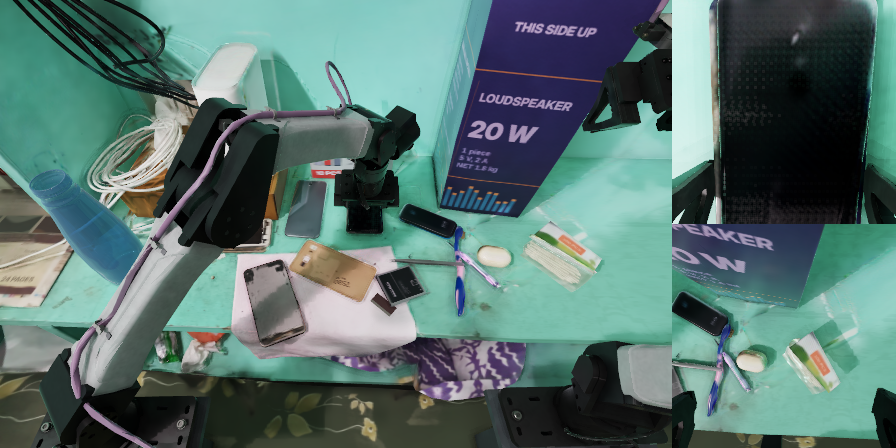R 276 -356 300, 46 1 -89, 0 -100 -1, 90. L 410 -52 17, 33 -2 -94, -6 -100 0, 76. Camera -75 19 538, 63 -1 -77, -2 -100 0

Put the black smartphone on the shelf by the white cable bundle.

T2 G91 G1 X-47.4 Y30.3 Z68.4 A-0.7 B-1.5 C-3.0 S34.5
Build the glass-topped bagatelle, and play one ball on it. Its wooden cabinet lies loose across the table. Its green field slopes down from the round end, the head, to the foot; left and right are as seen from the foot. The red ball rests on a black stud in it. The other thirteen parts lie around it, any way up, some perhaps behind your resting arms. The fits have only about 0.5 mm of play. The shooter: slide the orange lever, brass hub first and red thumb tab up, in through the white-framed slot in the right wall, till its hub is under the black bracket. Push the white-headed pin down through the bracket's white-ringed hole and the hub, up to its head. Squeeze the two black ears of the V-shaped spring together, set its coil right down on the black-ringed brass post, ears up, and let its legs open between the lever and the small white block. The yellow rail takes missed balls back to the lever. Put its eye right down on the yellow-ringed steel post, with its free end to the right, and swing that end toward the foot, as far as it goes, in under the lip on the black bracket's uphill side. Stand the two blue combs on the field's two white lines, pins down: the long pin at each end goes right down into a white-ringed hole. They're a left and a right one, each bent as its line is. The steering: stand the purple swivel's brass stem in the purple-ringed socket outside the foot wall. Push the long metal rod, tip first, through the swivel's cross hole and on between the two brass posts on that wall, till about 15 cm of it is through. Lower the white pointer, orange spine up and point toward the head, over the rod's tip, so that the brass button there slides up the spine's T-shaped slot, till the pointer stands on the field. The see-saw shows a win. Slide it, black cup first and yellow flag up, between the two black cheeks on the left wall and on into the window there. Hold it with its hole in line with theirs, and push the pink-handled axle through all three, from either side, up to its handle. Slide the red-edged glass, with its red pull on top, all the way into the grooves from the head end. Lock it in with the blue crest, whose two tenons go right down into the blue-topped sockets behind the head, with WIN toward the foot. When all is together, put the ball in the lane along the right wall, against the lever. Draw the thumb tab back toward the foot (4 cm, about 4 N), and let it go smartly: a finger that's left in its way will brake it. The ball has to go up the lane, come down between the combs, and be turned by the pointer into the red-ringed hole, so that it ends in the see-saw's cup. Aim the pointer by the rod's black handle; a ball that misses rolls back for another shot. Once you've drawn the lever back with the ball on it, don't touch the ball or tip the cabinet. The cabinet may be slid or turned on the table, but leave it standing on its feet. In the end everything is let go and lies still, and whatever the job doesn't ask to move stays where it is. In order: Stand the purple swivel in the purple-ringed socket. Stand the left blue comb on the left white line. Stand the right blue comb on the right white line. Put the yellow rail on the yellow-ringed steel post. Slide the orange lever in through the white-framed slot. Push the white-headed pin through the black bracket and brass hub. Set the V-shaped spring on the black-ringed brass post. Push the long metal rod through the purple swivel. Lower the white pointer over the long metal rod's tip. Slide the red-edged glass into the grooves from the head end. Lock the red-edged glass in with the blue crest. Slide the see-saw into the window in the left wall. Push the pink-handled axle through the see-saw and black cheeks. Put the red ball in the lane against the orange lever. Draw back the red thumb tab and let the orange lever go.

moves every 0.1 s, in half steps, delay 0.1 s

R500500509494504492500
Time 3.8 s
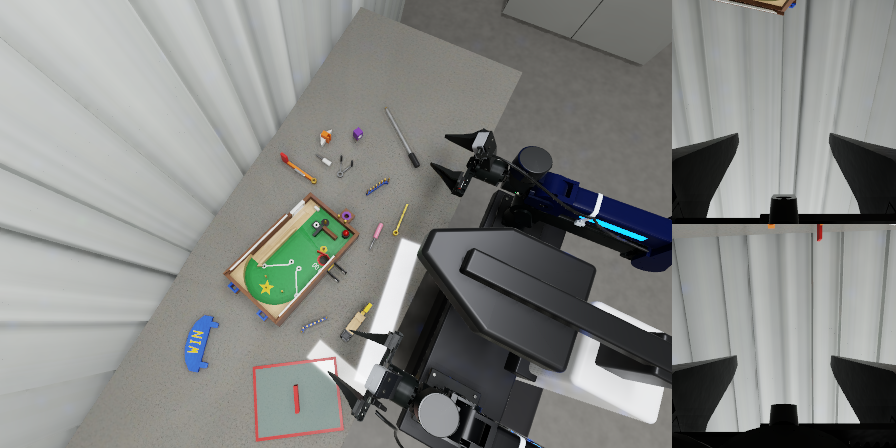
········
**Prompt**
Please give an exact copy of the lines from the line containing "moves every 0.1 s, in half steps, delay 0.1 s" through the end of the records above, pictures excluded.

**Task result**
moves every 0.1 s, in half steps, delay 0.1 s

R500500509494504492500
Time 3.8 s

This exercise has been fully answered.